CPU Rings & the Architecture of a Modern Guild

a minute ago   •   2 min read

By Vladimír Záhradník
From one substrate, many aligned systems. Photo by Laura Ockel on Unsplash

A flat hierarchy is my ideal — but even flat systems require layers of access. As an engineer, my mental model for this comes from CPU privilege rings. They map surprisingly well to leadership inside a modern, decentralized guild.


🔸 Ring 0 — Full Context (just me)

I hold complete architectural visibility — the long-game direction, the structural blueprint, the continuity of vision. Ring 0 isn’t about control. It’s about stewardship.

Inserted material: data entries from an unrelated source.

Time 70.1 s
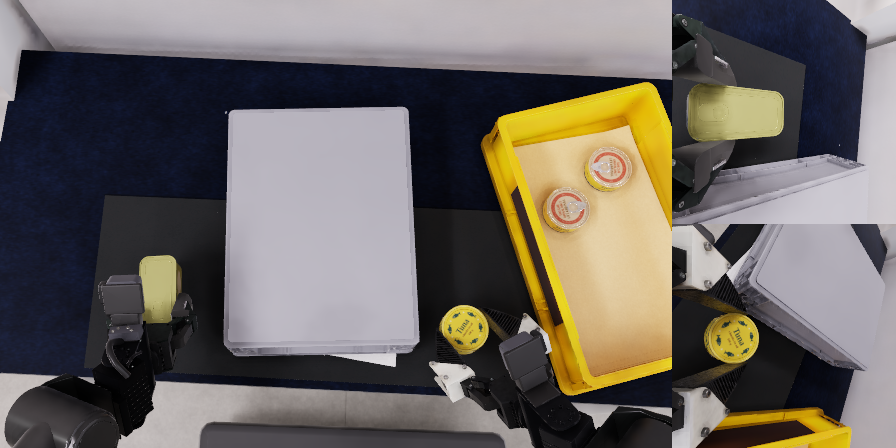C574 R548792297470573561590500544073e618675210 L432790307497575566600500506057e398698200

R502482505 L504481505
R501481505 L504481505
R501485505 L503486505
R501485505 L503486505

🔸 Ring 1 — The Inner Circle

A handful of deeply aligned collaborators.
People who don’t just understand the mission — they carry it.

These are the individuals who help translate vision into systems, culture, and early traction.


🔸 Ring 2 — The Guild Members

Most contributors operate here: autonomous, trusted, skilled.

This layer is about:

  • mastery of craft,
  • minimal bureaucracy,
  • high ownership,
  • independence without isolation.

Ring 2 is where the guild becomes real.


🔸 Ring 3 — The Public Interface (“The API Layer”)

My inner engineer can’t resist this metaphor:
Ring 3 is the public API of the guild.

It has two clear functions:

1️⃣ Customers

People who will attend our conferences, buy our products, or interact with our ecosystem.

2️⃣ Other Founders — the Business API

This is where scale happens.

If I want my organizational model to spread, it cannot be limited to one company. It needs to be adopted. And the most efficient way to spread a leadership model is not through bureaucracy — but through aligned founders.

Mentor the CEOs, not the entire org chart.

One strong founder influences dozens.
Ten strong founders can influence thousands.


The First Founder Is Already Inside the Circle

I’ve already begun this process: mentoring one early-stage founder.
My financial investment is symbolic compared to traditional angel funds, but the alignment is what matters.

This prototype will tell me everything I need to know.

If the model works, Ring 3 may one day include dozens of founders operating on:

  • autonomy,
  • micro-teams,
  • sustainable pace,
  • mastery over grind,
  • long-game thinking.

This is impact without building a corporation of 10,000 people.


Closing Thought

I won’t unpack the entire vision today, but the trajectory is clear:

I am quietly building a distributed, founder-aligned ecosystem —
not a physical “valley,” but a network of modern guilds.

And the first node is already online.